2012-11-06 Andrew J. Bennieston

• Use a struct to hold program options in ssh-tunneld (tidies up the code a bit)

2012-08-24 Andrew J. Bennieston

• Ensure that the result of any malloc() or strdup() call is checked against NULL
• Ensure that any strncpy() call results in a correctly null-terminated string
• Change umask of child process to 077 in ssh-tunneld

2012-07-30 Andrew J. Bennieston

• Use (char *) NULL instead of plain NULL to terminate execlp(...);

2012-06-10 Andrew J. Bennieston

• Better initialisation of variables in ssh-tunneld.c
• Rearranged logic on if() .. elseif() .. else when forking child process

2012-06-09 Andrew J. Bennieston

• Improved handling of client quit due to SIGTERM or SIGINT

2012-06-08 Andrew J. Bennieston

• Updated to compile without warnings on Mac OS X Lion using either clang or llvm-gcc
• Added BSD-style Makefiles to support BSD Make as well as GNU Make
• Added comments to top of every header / source file to identify it as part of ssh-tunnel
• Reduced the number of times strdup() is used when processing command-line options

2012-03-21 Andrew J. Bennieston

• Split ssh-tunnelc.c across multiple files to improve ease of navigation
• Modified ssh-tunnelc/Makefile to build any .c files in that directory then link them together into the ssh-tunnelc binary

2012-03-20 Andrew J. Bennieston

• Improved security of control socket by binding to localhost only (by default)
• Provided command-line option (-r) to allow binding to * (all interfaces) for control socket
• Changed tabs to spaces in ssh-tunnelc.c and ssh-tunneld.c

Copyright (c) 2012, Andrew J. Bennieston All rights reserved.

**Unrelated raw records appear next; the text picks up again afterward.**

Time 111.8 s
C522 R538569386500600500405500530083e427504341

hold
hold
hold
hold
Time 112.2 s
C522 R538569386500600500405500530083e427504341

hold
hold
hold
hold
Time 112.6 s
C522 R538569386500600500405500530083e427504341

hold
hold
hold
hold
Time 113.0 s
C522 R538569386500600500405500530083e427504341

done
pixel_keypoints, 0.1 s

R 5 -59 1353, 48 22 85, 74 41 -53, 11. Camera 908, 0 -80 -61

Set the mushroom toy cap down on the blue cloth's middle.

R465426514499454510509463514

Redistribution and use in source and binary forms, with or without modification, are permitted provided that the following conditions are met:

• Redistributions of source code must retain the above copyright notice, this list of conditions and the following disclaimer.

• Redistributions in binary form must reproduce the above copyright notice, this list of conditions and the following disclaimer in the documentation and/or other materials provided with the distribution.

THIS SOFTWARE IS PROVIDED BY THE COPYRIGHT HOLDERS AND CONTRIBUTORS "AS IS" AND ANY EXPRESS OR IMPLIED WARRANTIES, INCLUDING, BUT NOT LIMITED TO, THE IMPLIED WARRANTIES OF MERCHANTABILITY AND FITNESS FOR A PARTICULAR PURPOSE ARE DISCLAIMED. IN NO EVENT SHALL THE COPYRIGHT HOLDER OR CONTRIBUTORS BE LIABLE FOR ANY DIRECT, INDIRECT, INCIDENTAL, SPECIAL, EXEMPLARY, OR CONSEQUENTIAL DAMAGES (INCLUDING, BUT NOT LIMITED TO, PROCUREMENT OF SUBSTITUTE GOODS OR SERVICES; LOSS OF USE, DATA, OR PROFITS; OR BUSINESS INTERRUPTION) HOWEVER CAUSED AND ON ANY THEORY OF LIABILITY, WHETHER IN CONTRACT, STRICT LIABILITY, OR TORT (INCLUDING NEGLIGENCE OR OTHERWISE) ARISING IN ANY WAY OUT OF THE USE OF THIS SOFTWARE, EVEN IF ADVISED OF THE POSSIBILITY OF SUCH DAMAGE.